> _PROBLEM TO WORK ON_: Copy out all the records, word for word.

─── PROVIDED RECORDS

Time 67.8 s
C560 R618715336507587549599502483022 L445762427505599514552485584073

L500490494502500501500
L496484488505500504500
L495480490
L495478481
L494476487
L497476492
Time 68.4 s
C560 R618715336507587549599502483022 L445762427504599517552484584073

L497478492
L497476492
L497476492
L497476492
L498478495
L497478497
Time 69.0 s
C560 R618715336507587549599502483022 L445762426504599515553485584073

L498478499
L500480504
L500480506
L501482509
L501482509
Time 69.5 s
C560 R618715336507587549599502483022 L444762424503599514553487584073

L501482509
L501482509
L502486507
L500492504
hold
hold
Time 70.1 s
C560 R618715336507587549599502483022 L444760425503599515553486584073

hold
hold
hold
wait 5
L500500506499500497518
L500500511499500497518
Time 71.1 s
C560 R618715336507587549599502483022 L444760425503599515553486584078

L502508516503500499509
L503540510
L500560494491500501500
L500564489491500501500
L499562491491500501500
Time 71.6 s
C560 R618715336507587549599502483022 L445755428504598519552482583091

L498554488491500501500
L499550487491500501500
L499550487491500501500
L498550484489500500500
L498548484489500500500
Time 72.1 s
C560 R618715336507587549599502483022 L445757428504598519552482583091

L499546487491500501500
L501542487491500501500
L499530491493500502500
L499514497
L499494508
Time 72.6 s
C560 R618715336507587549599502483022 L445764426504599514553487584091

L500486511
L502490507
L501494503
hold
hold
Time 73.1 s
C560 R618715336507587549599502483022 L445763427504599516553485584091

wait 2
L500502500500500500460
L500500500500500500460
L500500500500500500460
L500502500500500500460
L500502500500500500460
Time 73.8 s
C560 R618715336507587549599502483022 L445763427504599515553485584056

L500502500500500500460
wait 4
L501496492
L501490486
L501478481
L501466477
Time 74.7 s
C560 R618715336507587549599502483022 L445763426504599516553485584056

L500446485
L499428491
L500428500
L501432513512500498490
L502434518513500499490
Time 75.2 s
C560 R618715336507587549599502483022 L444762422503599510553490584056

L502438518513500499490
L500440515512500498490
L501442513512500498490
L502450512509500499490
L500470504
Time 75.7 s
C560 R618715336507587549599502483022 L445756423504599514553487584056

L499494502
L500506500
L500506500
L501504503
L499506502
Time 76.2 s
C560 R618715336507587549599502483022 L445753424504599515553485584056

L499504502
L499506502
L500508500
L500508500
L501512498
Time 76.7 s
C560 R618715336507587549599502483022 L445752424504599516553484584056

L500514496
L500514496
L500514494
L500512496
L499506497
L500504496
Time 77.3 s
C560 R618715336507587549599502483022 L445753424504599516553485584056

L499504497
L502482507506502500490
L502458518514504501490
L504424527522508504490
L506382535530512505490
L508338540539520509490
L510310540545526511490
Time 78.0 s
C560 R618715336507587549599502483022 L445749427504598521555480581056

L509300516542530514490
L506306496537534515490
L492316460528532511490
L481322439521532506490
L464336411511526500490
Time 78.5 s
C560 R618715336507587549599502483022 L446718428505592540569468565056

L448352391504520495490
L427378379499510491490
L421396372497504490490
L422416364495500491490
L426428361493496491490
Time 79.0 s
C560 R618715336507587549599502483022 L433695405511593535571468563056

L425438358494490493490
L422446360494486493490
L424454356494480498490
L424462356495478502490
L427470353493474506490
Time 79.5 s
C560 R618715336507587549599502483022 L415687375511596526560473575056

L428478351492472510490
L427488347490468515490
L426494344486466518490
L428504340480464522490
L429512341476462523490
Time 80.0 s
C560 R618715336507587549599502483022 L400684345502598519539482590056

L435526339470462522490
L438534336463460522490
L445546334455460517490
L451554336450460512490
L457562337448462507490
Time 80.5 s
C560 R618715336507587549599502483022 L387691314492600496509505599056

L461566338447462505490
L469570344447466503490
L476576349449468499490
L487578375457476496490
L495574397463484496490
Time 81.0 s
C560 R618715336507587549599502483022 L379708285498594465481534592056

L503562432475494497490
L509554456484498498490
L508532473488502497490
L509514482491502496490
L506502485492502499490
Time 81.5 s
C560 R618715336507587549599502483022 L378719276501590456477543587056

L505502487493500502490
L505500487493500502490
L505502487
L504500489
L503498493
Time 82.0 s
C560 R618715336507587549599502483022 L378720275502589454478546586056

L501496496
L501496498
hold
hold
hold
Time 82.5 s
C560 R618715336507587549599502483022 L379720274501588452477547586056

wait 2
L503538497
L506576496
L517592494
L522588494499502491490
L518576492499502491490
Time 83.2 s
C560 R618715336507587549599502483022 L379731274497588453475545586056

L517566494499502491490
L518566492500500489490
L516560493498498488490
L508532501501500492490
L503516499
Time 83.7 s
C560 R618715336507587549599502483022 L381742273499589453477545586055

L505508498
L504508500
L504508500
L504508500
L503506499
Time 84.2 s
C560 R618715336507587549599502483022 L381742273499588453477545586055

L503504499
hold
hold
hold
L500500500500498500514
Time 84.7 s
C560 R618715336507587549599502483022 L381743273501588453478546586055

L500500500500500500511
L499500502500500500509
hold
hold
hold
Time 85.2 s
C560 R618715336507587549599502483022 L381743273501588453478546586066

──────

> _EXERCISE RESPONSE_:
Time 67.8 s
C560 R618715336507587549599502483022 L445762427505599514552485584073

L500490494502500501500
L496484488505500504500
L495480490
L495478481
L494476487
L497476492
Time 68.4 s
C560 R618715336507587549599502483022 L445762427504599517552484584073

L497478492
L497476492
L497476492
L497476492
L498478495
L497478497
Time 69.0 s
C560 R618715336507587549599502483022 L445762426504599515553485584073

L498478499
L500480504
L500480506
L501482509
L501482509
Time 69.5 s
C560 R618715336507587549599502483022 L444762424503599514553487584073

L501482509
L501482509
L502486507
L500492504
hold
hold
Time 70.1 s
C560 R618715336507587549599502483022 L444760425503599515553486584073

hold
hold
hold
wait 5
L500500506499500497518
L500500511499500497518
Time 71.1 s
C560 R618715336507587549599502483022 L444760425503599515553486584078

L502508516503500499509
L503540510
L500560494491500501500
L500564489491500501500
L499562491491500501500
Time 71.6 s
C560 R618715336507587549599502483022 L445755428504598519552482583091

L498554488491500501500
L499550487491500501500
L499550487491500501500
L498550484489500500500
L498548484489500500500
Time 72.1 s
C560 R618715336507587549599502483022 L445757428504598519552482583091

L499546487491500501500
L501542487491500501500
L499530491493500502500
L499514497
L499494508
Time 72.6 s
C560 R618715336507587549599502483022 L445764426504599514553487584091

L500486511
L502490507
L501494503
hold
hold
Time 73.1 s
C560 R618715336507587549599502483022 L445763427504599516553485584091

wait 2
L500502500500500500460
L500500500500500500460
L500500500500500500460
L500502500500500500460
L500502500500500500460
Time 73.8 s
C560 R618715336507587549599502483022 L445763427504599515553485584056

L500502500500500500460
wait 4
L501496492
L501490486
L501478481
L501466477
Time 74.7 s
C560 R618715336507587549599502483022 L445763426504599516553485584056

L500446485
L499428491
L500428500
L501432513512500498490
L502434518513500499490
Time 75.2 s
C560 R618715336507587549599502483022 L444762422503599510553490584056

L502438518513500499490
L500440515512500498490
L501442513512500498490
L502450512509500499490
L500470504
Time 75.7 s
C560 R618715336507587549599502483022 L445756423504599514553487584056

L499494502
L500506500
L500506500
L501504503
L499506502
Time 76.2 s
C560 R618715336507587549599502483022 L445753424504599515553485584056

L499504502
L499506502
L500508500
L500508500
L501512498
Time 76.7 s
C560 R618715336507587549599502483022 L445752424504599516553484584056

L500514496
L500514496
L500514494
L500512496
L499506497
L500504496
Time 77.3 s
C560 R618715336507587549599502483022 L445753424504599516553485584056

L499504497
L502482507506502500490
L502458518514504501490
L504424527522508504490
L506382535530512505490
L508338540539520509490
L510310540545526511490
Time 78.0 s
C560 R618715336507587549599502483022 L445749427504598521555480581056

L509300516542530514490
L506306496537534515490
L492316460528532511490
L481322439521532506490
L464336411511526500490
Time 78.5 s
C560 R618715336507587549599502483022 L446718428505592540569468565056

L448352391504520495490
L427378379499510491490
L421396372497504490490
L422416364495500491490
L426428361493496491490
Time 79.0 s
C560 R618715336507587549599502483022 L433695405511593535571468563056

L425438358494490493490
L422446360494486493490
L424454356494480498490
L424462356495478502490
L427470353493474506490
Time 79.5 s
C560 R618715336507587549599502483022 L415687375511596526560473575056

L428478351492472510490
L427488347490468515490
L426494344486466518490
L428504340480464522490
L429512341476462523490
Time 80.0 s
C560 R618715336507587549599502483022 L400684345502598519539482590056

L435526339470462522490
L438534336463460522490
L445546334455460517490
L451554336450460512490
L457562337448462507490
Time 80.5 s
C560 R618715336507587549599502483022 L387691314492600496509505599056

L461566338447462505490
L469570344447466503490
L476576349449468499490
L487578375457476496490
L495574397463484496490
Time 81.0 s
C560 R618715336507587549599502483022 L379708285498594465481534592056

L503562432475494497490
L509554456484498498490
L508532473488502497490
L509514482491502496490
L506502485492502499490
Time 81.5 s
C560 R618715336507587549599502483022 L378719276501590456477543587056

L505502487493500502490
L505500487493500502490
L505502487
L504500489
L503498493
Time 82.0 s
C560 R618715336507587549599502483022 L378720275502589454478546586056

L501496496
L501496498
hold
hold
hold
Time 82.5 s
C560 R618715336507587549599502483022 L379720274501588452477547586056

wait 2
L503538497
L506576496
L517592494
L522588494499502491490
L518576492499502491490
Time 83.2 s
C560 R618715336507587549599502483022 L379731274497588453475545586056

L517566494499502491490
L518566492500500489490
L516560493498498488490
L508532501501500492490
L503516499
Time 83.7 s
C560 R618715336507587549599502483022 L381742273499589453477545586055

L505508498
L504508500
L504508500
L504508500
L503506499
Time 84.2 s
C560 R618715336507587549599502483022 L381742273499588453477545586055

L503504499
hold
hold
hold
L500500500500498500514
Time 84.7 s
C560 R618715336507587549599502483022 L381743273501588453478546586055

L500500500500500500511
L499500502500500500509
hold
hold
hold
Time 85.2 s
C560 R618715336507587549599502483022 L381743273501588453478546586066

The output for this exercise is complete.